Closed ghost closed 1 year ago
Hi !
Thanks alot, that looks like a great addition :) I'd be happy to put this piece of code into a better shape, especially with the positioning of the chords which do not render well on all ereaders.
To contribute over time the best would be to "fork" the project and do pull requests. Github makes this somewhat simple. If you go to the main page, you will see a "Fork" counter on the top right. If you click it, you are given the option to create a fork of the project in your own account. Do so, and you will have a project at rhh/chordpro-epub
.
Assuming you have git installed and its command line available, open a terminal and navigate to a folder where you will host a clone (a synced copy) of your new project.

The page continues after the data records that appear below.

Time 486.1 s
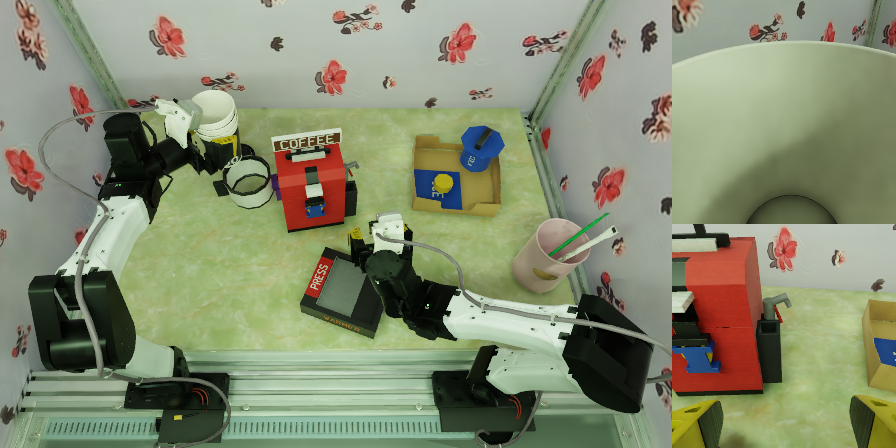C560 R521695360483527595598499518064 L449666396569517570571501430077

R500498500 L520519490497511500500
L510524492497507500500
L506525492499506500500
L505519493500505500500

Type the command
git clone https://github.com/rhh//chordpro-epub.git
This should create a chordpro-epub
directory, with my version of the code in it.

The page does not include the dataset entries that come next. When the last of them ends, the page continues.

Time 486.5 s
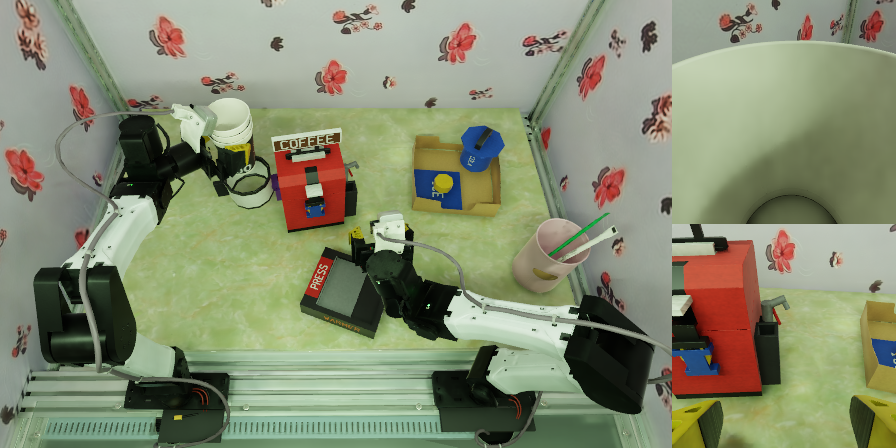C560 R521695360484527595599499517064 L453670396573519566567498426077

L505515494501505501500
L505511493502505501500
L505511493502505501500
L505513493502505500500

Next, you can overwrite my files with your version.
Do the command
git add .
to stage your changes, as well as the new files eventually. Staged files now need a commit message, which you can provide with
git commit -m "Multiple changes"
Finally, push the changes to your fork using
git push
You might have a message telling you to add flags to this command, something like git push -u origin master
. If so, add the flags---they're only needed the first push. For followups you can just use git push
.
At this point, you should see the git server answer stuff on the command line, along with an URL for you to start a "Pull Request". This is what will allow me to easily merge your changes back in my code. You can follow this link, fill in the message with what you wrote above, and then we can both comment and discuss on it.
If you have any issue do tell me !
I merged your changes Robert, thanks again and sorry for the delay!
Hi Paul, your Python script was exactly what I was looking for. Anyway - while using it, I found some inconveniences (for me) and startet to modify your code: 1) the concept to put the chord-name into a div-box with the width of zero (and position it relative) leads to scattered layouts in some browser (everybody seem to handle the overflow-situatuation differently). After fiddling around with a table driven layout, I finally ended up with putting the text in one div-box, the chord-name into another and both together into a "chordbox" which is displayed "inline-block" (see image at the end). 2) to make the chordpro parsing-process more clear and easily extensible, I changed it to use the "pyparsing" lib. 3) while doing so, I changed your concept of reading the file linewise . This way you can have multiline comments and the like... 4) finally I changed the input charset to unicode, to be able to handle german umlauts and to be compatible with "MobileSheets" which I use on other devices for the same purpose of displaying chordsheets...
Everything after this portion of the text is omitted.